Во дворе у подъезда он впервые увидел, из чего растет трава, увидел траву-ребенка. Она лежала маленьким круглым гнездом. Когда говоришь “трава”, представляется именно эта, первичная, простейшая; ее еще можно рвать на ровные полосы — так хорошо, легко расходится по швам-прожилкам... Романчук слез с велосипеда, сел на корточки и, весь замерев внутри, погладил травинки гнезда, как волосики. И тут же увидел другое гнездо травинок-детей; и третье, и четвертое... И это из них потом составляются луга?
— Слушай, Лю, ты замечала, как растет трава? — спросил жену Романчук после ужина. Ему надо было поделиться. Жена лежала на кровати с ноутбуком и сигаретой, вялая, с морщинами на лбу. — Ну эта, самая простая, которая везде?
— Конечно.
— Ну?
— Ну... как ежик такой... как зеленая астра. Не знаю, как сказать.
— Так. И как она называется?
— Мятлик луговой. Учи биологию. Не мешай, Димчук, будь умницей!
— Ага. Мятлик... И что? И ничего? — разозлился Романчук. Было непонятно, как это человек, знакомый с тайнами травы, может быть спокоен. — И тебе совсем ничего?
— А что? Что тебе надо от меня, не пойму?
— Да ничего мне не надо от тебя... — Романчук скис, завял. Ему стало одиноко. Он раздражался. — И не кури в постели, пожалуйста. Просят же. Неужели трудно?!
Жена посмотрела удивленно, но тут же снова ушла в компьютер.
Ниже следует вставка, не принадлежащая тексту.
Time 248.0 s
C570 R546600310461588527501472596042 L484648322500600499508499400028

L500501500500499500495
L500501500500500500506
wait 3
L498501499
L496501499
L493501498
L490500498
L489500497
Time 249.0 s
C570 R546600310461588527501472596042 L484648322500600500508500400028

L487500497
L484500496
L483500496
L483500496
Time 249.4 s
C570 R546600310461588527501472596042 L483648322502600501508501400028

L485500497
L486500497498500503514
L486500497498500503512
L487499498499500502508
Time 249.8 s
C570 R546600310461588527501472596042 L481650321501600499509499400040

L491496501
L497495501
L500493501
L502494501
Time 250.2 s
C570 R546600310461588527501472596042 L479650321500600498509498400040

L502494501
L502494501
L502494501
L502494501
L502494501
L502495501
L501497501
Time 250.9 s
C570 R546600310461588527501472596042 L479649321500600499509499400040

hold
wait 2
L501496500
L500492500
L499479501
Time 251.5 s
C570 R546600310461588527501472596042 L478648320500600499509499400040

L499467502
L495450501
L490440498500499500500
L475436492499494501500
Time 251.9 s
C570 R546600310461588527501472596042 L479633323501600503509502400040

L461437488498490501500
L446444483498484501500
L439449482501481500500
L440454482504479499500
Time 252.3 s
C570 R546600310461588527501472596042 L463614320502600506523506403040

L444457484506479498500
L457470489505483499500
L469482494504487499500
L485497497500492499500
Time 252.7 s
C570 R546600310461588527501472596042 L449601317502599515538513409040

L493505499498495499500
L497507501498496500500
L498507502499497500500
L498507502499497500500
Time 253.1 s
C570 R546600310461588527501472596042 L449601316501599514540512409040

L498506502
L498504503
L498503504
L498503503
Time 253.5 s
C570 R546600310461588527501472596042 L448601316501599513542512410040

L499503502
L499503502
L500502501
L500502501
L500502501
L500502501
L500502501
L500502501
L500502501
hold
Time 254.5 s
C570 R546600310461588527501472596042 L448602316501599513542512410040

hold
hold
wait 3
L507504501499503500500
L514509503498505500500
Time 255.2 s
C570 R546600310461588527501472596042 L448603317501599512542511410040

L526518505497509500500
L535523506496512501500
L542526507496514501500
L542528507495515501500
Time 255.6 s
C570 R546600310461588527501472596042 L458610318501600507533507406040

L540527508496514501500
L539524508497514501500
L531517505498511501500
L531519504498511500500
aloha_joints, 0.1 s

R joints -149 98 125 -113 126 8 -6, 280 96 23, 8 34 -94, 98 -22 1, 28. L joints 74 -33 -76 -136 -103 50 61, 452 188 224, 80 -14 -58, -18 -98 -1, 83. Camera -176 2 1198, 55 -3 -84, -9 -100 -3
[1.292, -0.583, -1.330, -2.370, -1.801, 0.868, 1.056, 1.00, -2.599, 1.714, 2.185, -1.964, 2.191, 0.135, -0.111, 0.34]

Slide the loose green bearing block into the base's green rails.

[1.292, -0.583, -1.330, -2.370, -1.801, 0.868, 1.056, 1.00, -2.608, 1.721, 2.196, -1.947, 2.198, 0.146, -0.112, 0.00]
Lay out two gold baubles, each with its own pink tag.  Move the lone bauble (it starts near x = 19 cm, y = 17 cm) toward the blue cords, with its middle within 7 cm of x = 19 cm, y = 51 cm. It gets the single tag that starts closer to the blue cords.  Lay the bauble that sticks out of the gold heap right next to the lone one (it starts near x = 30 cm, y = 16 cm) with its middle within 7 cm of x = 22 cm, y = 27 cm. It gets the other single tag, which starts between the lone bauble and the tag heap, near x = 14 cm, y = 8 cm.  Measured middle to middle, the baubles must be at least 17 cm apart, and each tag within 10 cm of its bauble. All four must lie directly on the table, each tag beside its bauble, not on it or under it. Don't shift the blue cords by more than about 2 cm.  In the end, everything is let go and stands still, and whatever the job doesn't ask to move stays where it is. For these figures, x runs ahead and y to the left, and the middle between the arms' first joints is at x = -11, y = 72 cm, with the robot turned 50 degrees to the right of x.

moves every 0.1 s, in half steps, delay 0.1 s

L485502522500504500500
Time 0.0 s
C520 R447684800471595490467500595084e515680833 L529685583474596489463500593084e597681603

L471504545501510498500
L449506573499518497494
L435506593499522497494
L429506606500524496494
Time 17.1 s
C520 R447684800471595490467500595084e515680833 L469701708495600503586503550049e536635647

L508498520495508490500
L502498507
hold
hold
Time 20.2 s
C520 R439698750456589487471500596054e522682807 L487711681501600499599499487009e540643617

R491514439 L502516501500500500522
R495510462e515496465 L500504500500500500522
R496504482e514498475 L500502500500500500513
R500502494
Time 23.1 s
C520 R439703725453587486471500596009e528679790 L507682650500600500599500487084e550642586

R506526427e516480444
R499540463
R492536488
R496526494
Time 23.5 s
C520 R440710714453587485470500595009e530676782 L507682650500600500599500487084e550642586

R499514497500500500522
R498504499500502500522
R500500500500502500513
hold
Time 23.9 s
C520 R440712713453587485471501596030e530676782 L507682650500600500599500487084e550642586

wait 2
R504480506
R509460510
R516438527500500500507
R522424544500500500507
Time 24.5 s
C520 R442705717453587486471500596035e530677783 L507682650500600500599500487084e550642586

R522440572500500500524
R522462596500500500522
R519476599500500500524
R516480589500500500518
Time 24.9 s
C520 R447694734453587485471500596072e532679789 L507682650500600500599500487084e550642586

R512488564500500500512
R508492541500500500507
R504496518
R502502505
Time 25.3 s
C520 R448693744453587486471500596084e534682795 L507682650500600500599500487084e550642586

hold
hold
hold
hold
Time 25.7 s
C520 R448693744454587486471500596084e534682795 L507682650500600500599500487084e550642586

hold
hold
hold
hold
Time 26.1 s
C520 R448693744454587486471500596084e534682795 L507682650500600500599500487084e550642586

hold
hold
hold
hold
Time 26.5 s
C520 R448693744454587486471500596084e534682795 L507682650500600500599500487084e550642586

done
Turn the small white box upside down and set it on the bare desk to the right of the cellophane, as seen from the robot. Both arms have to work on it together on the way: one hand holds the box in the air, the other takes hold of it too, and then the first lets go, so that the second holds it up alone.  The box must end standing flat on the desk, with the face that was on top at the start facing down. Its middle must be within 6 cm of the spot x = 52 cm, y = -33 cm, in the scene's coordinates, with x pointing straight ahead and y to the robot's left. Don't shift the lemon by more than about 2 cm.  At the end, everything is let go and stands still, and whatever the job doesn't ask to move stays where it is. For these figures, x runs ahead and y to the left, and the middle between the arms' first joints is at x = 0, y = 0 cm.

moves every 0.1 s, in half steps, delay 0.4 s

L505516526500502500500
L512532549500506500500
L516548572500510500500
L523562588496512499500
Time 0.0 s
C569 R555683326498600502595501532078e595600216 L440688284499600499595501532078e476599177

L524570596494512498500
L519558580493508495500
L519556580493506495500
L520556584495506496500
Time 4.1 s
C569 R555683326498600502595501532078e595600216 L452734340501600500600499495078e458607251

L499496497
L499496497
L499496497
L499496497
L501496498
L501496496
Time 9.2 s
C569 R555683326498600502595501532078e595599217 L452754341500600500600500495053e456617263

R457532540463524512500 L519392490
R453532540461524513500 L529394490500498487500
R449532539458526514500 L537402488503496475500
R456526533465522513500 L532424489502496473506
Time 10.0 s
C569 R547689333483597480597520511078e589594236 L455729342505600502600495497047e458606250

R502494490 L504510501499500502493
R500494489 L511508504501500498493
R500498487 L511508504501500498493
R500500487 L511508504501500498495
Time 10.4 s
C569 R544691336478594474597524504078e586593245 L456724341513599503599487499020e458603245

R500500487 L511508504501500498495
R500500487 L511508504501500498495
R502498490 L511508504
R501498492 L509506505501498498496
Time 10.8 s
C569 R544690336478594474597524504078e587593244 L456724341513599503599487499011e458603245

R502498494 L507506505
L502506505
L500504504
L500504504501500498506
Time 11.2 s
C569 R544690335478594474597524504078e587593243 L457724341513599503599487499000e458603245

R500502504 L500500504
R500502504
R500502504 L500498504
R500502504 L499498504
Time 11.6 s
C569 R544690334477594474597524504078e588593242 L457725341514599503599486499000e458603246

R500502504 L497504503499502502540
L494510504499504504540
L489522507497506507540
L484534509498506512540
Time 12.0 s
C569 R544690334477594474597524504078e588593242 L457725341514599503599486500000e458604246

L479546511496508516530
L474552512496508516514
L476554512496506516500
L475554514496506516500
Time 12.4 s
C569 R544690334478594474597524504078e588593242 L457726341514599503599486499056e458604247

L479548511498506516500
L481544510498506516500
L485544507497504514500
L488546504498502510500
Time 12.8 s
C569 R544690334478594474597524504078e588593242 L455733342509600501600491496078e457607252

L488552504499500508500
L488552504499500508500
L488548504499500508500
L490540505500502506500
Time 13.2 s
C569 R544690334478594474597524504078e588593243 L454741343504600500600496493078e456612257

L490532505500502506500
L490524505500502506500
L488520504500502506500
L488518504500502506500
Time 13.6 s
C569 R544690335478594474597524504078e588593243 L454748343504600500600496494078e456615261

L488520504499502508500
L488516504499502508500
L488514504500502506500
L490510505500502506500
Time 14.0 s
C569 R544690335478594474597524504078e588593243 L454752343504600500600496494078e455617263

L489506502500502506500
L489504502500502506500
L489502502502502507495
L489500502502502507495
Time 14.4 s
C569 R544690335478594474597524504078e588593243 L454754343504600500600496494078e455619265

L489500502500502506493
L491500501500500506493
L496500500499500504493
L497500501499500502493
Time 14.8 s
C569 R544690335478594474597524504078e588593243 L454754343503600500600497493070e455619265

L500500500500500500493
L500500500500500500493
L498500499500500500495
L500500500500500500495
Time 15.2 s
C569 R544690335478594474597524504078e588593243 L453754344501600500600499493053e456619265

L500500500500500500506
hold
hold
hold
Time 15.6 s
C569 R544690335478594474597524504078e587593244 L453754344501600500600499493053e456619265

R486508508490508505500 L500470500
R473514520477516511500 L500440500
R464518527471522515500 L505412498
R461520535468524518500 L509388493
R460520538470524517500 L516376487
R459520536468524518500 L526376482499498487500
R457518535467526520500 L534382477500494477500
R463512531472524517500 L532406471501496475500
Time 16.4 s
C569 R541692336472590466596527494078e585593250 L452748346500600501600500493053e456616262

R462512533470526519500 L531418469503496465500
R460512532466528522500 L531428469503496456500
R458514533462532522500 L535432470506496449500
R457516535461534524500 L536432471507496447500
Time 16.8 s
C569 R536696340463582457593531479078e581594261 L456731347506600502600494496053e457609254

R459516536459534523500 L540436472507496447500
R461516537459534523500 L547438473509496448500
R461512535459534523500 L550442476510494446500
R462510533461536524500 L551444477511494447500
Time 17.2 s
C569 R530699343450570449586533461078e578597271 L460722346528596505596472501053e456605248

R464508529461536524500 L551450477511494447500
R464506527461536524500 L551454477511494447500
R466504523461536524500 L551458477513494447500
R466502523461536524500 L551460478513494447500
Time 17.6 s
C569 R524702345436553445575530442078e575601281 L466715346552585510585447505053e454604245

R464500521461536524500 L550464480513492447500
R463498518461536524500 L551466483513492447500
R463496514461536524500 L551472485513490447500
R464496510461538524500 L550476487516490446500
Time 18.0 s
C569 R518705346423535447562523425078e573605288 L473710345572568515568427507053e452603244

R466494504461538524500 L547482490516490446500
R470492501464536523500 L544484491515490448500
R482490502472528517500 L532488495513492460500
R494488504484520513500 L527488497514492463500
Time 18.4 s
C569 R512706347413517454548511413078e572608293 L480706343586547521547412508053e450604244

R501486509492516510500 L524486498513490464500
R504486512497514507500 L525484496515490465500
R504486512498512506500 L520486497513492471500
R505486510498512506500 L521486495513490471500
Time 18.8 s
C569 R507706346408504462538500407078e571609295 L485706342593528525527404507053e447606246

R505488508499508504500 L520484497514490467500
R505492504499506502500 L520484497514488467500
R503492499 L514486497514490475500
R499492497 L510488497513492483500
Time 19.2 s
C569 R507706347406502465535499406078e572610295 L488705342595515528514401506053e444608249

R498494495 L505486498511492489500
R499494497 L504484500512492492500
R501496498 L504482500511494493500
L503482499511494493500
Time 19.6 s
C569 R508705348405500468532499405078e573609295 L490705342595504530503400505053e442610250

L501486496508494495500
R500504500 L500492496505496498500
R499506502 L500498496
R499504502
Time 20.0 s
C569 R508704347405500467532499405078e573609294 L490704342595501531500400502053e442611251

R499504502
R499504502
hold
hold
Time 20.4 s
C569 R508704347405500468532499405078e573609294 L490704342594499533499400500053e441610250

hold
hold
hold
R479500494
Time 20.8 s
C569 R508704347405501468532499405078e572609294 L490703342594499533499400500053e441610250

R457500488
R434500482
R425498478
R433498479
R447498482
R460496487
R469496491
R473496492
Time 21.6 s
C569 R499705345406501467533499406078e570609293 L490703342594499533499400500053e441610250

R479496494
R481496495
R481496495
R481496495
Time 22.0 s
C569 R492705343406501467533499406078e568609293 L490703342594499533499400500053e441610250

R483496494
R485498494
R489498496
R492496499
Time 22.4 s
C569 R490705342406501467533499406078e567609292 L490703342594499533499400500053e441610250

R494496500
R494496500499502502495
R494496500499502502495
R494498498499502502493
Романчук привстал, сдерживаясь, вытащил из ее холодных пальцев тлеющий окурок и раздавил в пепельнице. Пепельница была переливающаяся, радужная. Жена снова посмотрела удивленно и обидно спокойно; потянулась за пачкой. Романчук скомкал пачку и, стуча пятками, ушел выкидывать.
— Начерти чертежик, — подумав, уколола жена исподлобья. — И успокойся.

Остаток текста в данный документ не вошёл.